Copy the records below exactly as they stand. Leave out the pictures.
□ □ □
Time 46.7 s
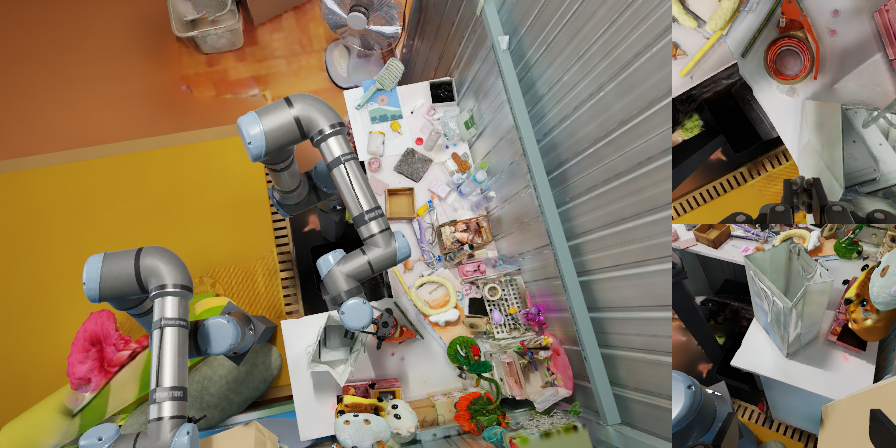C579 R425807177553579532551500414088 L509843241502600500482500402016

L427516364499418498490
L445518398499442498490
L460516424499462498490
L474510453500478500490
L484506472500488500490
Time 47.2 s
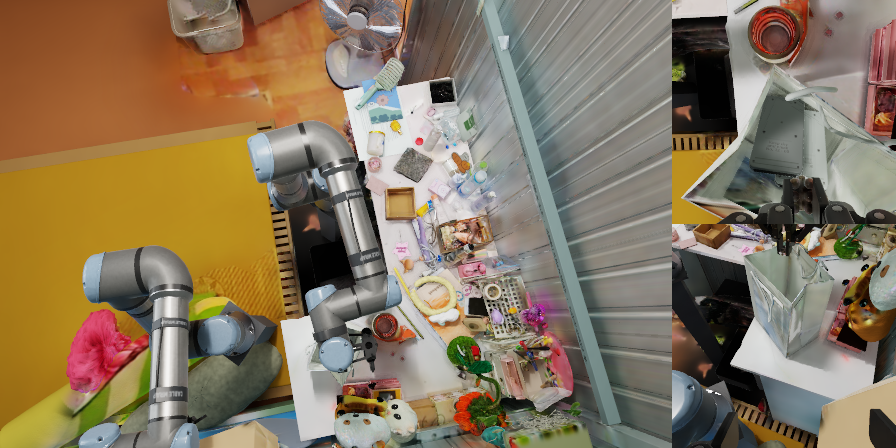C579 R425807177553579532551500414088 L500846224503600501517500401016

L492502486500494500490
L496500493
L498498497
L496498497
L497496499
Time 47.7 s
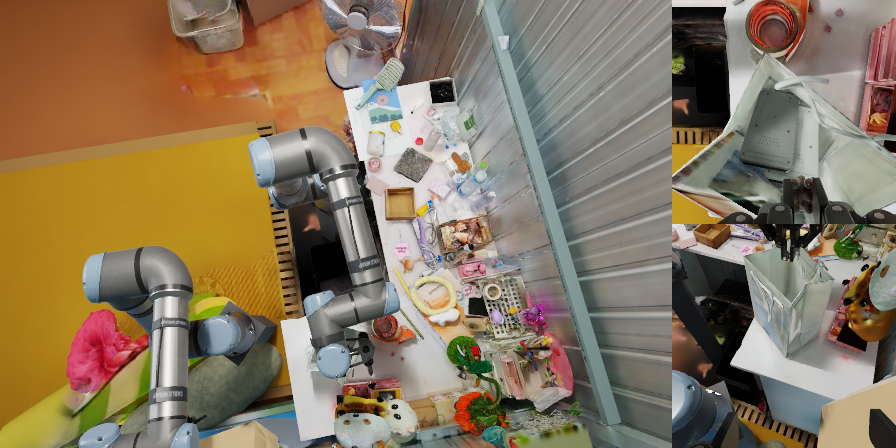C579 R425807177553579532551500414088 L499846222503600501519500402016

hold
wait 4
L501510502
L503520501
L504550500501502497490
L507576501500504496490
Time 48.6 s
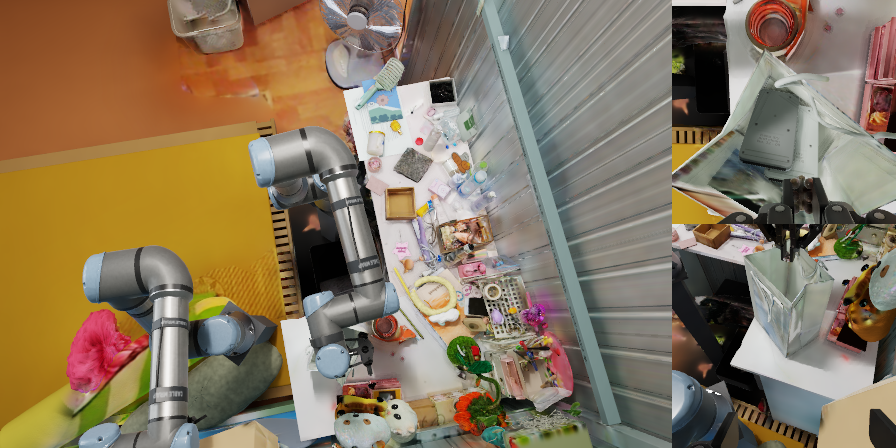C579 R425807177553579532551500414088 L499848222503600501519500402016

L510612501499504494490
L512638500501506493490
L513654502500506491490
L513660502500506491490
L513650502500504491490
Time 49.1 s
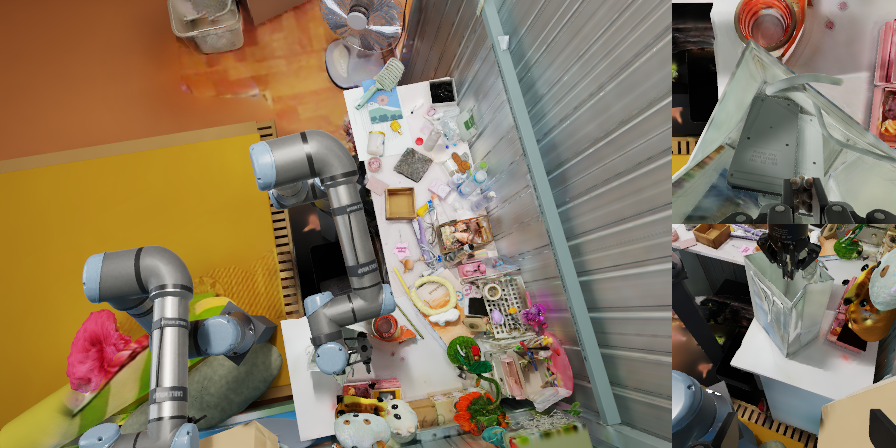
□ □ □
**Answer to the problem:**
Time 46.7 s
C579 R425807177553579532551500414088 L509843241502600500482500402016

L427516364499418498490
L445518398499442498490
L460516424499462498490
L474510453500478500490
L484506472500488500490
Time 47.2 s
C579 R425807177553579532551500414088 L500846224503600501517500401016

L492502486500494500490
L496500493
L498498497
L496498497
L497496499
Time 47.7 s
C579 R425807177553579532551500414088 L499846222503600501519500402016

hold
wait 4
L501510502
L503520501
L504550500501502497490
L507576501500504496490
Time 48.6 s
C579 R425807177553579532551500414088 L499848222503600501519500402016

L510612501499504494490
L512638500501506493490
L513654502500506491490
L513660502500506491490
L513650502500504491490
Time 49.1 s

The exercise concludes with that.